Внезапно над площадью, на крышах окрестных зданий загораются прожектора, они освещают трибуну, Генриха и отчасти народ.
– О, да будет свет! Как видно-то все отлично! Посмотрите друг на друга. И достаньте свои ключи!.. Покажите, покажите их. Ах, как звенят! У каждой связки свой голос.
Люди достают ключи, переглядываются, улыбаются. Под трибуной радист, расслышав звон ключей, включает инфернальную синтоистскую музыку. Митинг превращается в мирное представление, площадь покачивается, появляется общий ритм, как будто волны идут по озеру…
Артуру через прицел винтовки волн не видно, зато отчетливо видны отдельные цели. Он по-прежнему развлекается. Вот прямо у трибуны сияет белый женский профиль, это Ия, она раскачивается со всеми и с восторгом смотрит на Генриха, самозабвенно подняв руку с ключами на цепочке. А где-то далеко, в глубине площади, мелькнуло что-то ослепительно-красное. Что это? Артур ищет, ищет это горячее пятно и находит. Он наводит окуляр и видит Марию в красном платье. Она далеко и пытается пробиться к трибуне, к Генриху. Артур цокает языком, Мария такая красивая! Она так хочет пробиться сквозь толпу!.. Ах, какое у нее лицо и платье!.. И зачем ей этот смешной Масхара? Он, конечно, хорош, но уж очень толстый… и старый.

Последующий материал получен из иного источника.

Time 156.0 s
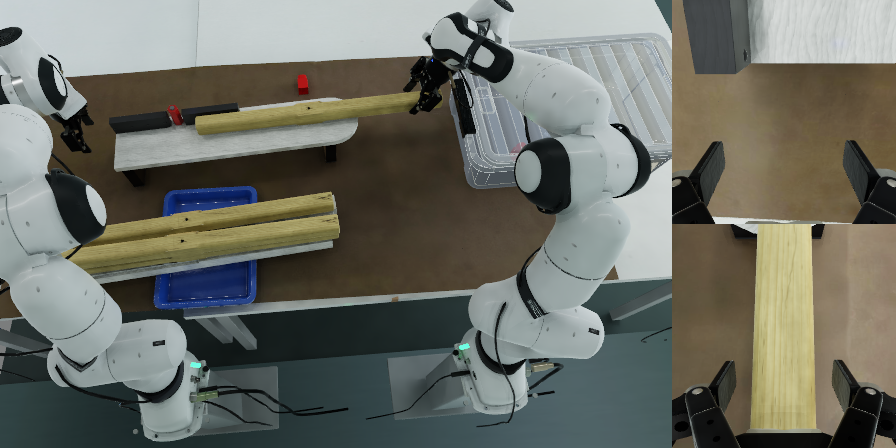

А Генрих, отовсюду видный, в мятой и просторной белой рубахе стоит на трибуне, на фоне темного Дома Правительства, там из окон всех этажей смотрят бледные лица… Им там страшно…
Но не смотреть они не могут… Артур в прицел видит, как Масхара берет два ключа – побольше и поменьше – и начинает слегка постукивать ими по микрофону. Звук напоминает тиканье часов. Артур прислушивается к тому, что говорит Масхара.
– Слышите? Тик-так, тик-так… Ну-ка, все вместе – тик-так, тик-так… Ромели саати… Ромели саати…[10] Это улетает время, которое нам осталось. Вернемся ли мы все сегодня домой? Тот, кто сидит сейчас на крыше вон того дома, может выстрелить, а может и не выстрелить… Я вам кое-что хочу напомнить. Тридцать шесть лет назад был год Змеи, как и нынешний. И на той же крыше сидели солдаты. Они не раздумывали, просто-напросто поливали из пулемета толпу на площади. Такой у них был приказ. Я не знаю, какой приказ отдан тому, кто сейчас смотрит на нас с крыши. Скорее всего, ему приказали сегодня шлепнуть какого-нибудь начальника. – Обращается к милиционеру: – Сержант, кто там сегодня записался выступить?.. Я не знаю сценария. Но все мы такое видели в голливудском кино. И в этом шикарном дорогущем кино, ребята, все мы с ключиками от наших домов – просто массовка! Безымянные заложники… Если нам повезет, погибнут не сотни человек, как тридцать шесть лет назад, а только десять, или два, или один… Те, кто дергает нас за ниточки, и убить сотню-другую не побоятся. Просто чтобы потом командовать миллионами… Но зачем ждать, что они там решат?.. Ребята, оставим их всех с носом!!! Пошли домоооой!..
Площадь немеет. Мегафон каркает в толпе:
– Провокация, это провокация!
Ия размахивает сумочкой, лупит по голове человека с мегафоном. Толпа оживает, гудит и хохочет!..
Но тут мальчик, друг Нины, вскакивает на каменный парапет и кричит Генриху:
– Я тебе не верю! Слышишь?!
И толпа снова смолкает, ждет.
Генрих поворачивается к Чико и говорит только ему, совсем негромко:
– Мы все на мушке, мальчик, понимаешь? Я знаю точно.
– Я тебе не мальчик! Чем докажешь?! Чем?.. Что, молчишь?.. Да чем ты лучше вон тех, трясущихся за моей спиной?! – Чико машет в сторону окон Дома Правительства. Масхара смотрит, смотрит на него с бесконечной печалью…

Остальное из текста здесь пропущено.